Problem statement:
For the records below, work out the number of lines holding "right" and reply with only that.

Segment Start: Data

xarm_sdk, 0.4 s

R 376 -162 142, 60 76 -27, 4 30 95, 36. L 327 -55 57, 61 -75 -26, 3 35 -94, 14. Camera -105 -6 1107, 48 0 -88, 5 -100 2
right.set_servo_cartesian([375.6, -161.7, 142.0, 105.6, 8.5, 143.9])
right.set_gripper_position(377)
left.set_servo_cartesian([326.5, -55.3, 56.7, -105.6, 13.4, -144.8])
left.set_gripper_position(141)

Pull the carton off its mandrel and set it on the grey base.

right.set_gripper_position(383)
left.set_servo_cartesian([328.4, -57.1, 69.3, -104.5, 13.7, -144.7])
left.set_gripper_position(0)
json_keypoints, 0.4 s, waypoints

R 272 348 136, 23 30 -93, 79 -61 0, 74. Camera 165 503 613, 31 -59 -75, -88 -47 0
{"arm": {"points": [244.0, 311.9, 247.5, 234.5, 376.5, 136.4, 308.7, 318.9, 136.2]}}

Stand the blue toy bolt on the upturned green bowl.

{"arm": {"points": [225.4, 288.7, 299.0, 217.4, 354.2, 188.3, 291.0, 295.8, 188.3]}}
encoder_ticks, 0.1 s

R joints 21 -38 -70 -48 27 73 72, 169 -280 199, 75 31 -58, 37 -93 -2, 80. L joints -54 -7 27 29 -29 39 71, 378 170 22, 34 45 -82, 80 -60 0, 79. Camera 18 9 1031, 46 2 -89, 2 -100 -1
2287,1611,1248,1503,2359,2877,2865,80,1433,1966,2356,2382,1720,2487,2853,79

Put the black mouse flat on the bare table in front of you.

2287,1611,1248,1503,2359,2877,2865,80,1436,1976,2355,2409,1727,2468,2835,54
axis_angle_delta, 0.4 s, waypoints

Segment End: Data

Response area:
3